I was working on the following proof problem:
"Suppose you have an undirected graph with maximal degree (e.g. number of edges from a single vertex) $d$, and you want to color all the vertices so that none of the edges (immediately) connect two vertices of the same color. Prove this can always be done with $d+1$ different colors."
In both those threads, the proofs presented are inductive, and iterates on the number of vertices $n$ of the graph, while keeping the maximal degree $d$ fixed. The proofs are correct, and I have no issue with them.
However, I thought that it seems more natural to iterate on $d$, rather than $n$, because the theorem focuses on $d$. For example, here's a sketch of a proof that I thought of:
- Suppose the theorem is true for all undirected graphs of maximal degree $d-1$, e.g. all such graphs can be colored with $d$ colors.

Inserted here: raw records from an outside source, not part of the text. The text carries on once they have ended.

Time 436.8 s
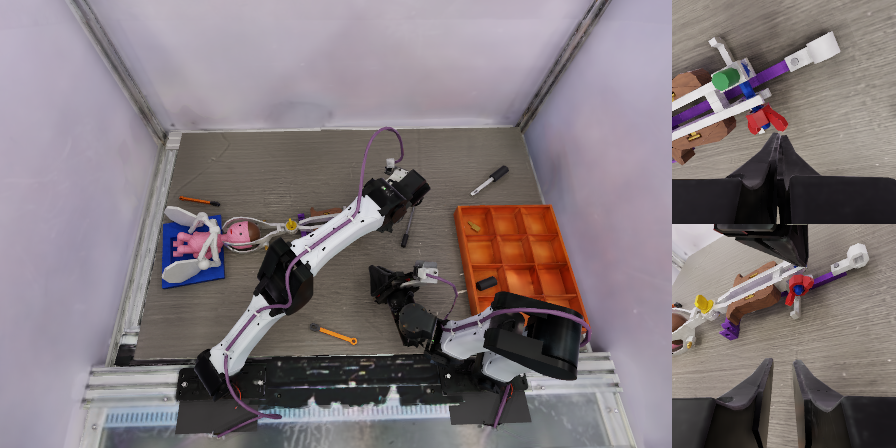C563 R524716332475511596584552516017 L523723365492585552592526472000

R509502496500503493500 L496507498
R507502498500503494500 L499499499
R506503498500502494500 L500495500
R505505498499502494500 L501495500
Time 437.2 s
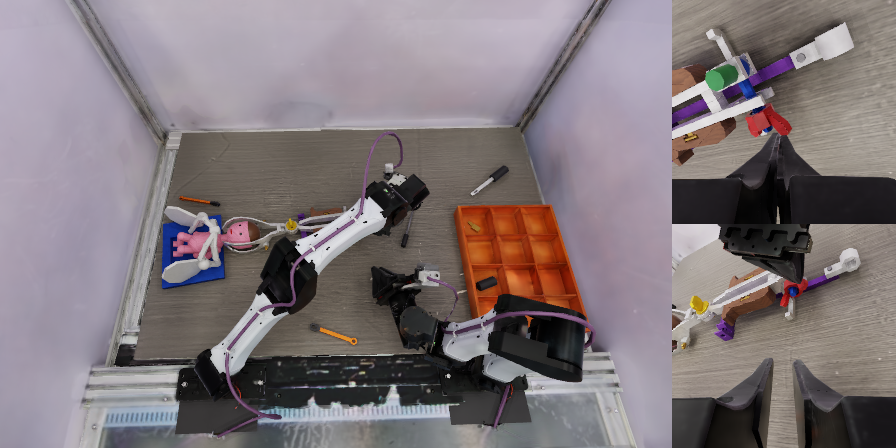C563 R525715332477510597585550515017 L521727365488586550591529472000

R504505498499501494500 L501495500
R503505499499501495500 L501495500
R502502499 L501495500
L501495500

- Then, suppose we have a graph with maximal degree $d$. This means there is at least one vertex with $d$ edges touching it.
- Take all such vertices and remove them, and we will will be left with a graph of maximal degree $d-1$, and this remaining graph can be colored with $d$ colors, as we initially assumed
- Now take the vertices that we removed, paint them a $d+1$th color, and then put them back in the original graph with their edges. Hence, we have a maximal-degree $d$ graph that can be colored with $d+1$ colors.
This proof seems conceptually more natural than the ones presented in the previous threads, so I'm wondering if this proof is valid?